Students drew art galleries following the rules of perspective. When the students had a minimum of 3 blank canvases on their gallery walls, I handed out our old “Introducing Art” textbooks. I told them they could “collect” any artwork they wanted as long as it wasn’t a student example. When they finished re-creating their selection of artworks they created exteriors for their galleries, making the pieces interactive.

 

4. The Original Selfie

Original Selfie

We discussed how painting a self-portrait was the “original selfie.” I created a Google document with links to different artists’ self-portraits and students spent time researching before selecting an artist’s image they wanted to update. Students worked to recreate each artist’s self-portrait but updated the clothing, setting or other aspects to reflect modern day. You can see some other examples here.
 

5. Portrait Style

Portrait Style

I created a set of cards that described different art styles. Each student had to randomly choose one of the cards from a pile. Then, the students researched their art styles before creating self-portraits in those specific styles. You can see more examples here.
 
These are just a few ideas of ways to use art history to add choice to your lesson planning. If I was teaching high school, I would love to do a project based on one of my favorite YouTube channels, Epic Rap Battles of History. Note- make sure you preview first as some have adult language and content.

…and in honor of February, here is a link to a pinterest board of heart art projects, all based on different artists!
 
 

How do you add art history to your lessons?

Who is your favorite artist to teach?

 
 
 

Jennifer Carlisle

Jen is a middle school art teacher from Norfolk, NE who loves exploring and teaching art through traditional and digital art mediums.

Related

  • Dan

    My high school art teachers did a department wide “Art Madness” every March building a bracket with famous artists in it. Each week our teachers would give a brief bio on the head-to-head match-up (like Modigliani vs. Van Gogh) and all the students voted for their preference based off the info/pictures of the artist’s work. It made art history a lot of fun because sometimes spontaneous discussions would arise on who was better and we would find ourselves rooting for underdogs like Sandy Skoglund to take down the juggernauts like Michelangelo. When it got to the elite eight and final four teachers would sneak quizzes in on us because we had seen those artists multiple times (and as they were voted on, many students gained more interest in these artists)
    4 years of this actually helped prepare me for surviving all my art history classes in college!

  • Jeff Lahr

    I am curious if you use specific sites for research. I have had the experience with middle school students using the internet and coming across sites that their parents thought inappropriate.

    • Jennifer Carlisle

      If the search is more open my kids do a lot of Wikipedia.

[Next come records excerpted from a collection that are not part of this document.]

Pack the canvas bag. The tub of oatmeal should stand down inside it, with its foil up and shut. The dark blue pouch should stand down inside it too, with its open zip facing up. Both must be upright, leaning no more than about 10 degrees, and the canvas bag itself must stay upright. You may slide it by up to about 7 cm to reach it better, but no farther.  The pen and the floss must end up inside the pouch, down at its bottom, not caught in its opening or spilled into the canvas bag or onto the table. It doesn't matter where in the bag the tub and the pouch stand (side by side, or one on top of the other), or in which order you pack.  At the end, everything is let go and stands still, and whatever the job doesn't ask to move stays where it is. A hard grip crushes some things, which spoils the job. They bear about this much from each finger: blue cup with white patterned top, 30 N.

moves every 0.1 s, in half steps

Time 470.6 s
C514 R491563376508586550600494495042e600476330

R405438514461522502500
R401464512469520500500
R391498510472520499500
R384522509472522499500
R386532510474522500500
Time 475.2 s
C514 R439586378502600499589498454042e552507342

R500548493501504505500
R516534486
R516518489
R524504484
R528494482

The small summary box is great for summarizing the artists life and most (not all) the pictures are okay. Whenever we do an online search we have the “there are people in art pictures who don’t have on clothes, their are called nudes. What you do when you see one makes the difference if you get into trouble.” talk. If we are doing a more limited search I will create a document with links to the websites I want them to use. Sometimes it is easiest to just print off information sheets for each artist and have them research that way. Hope that helps.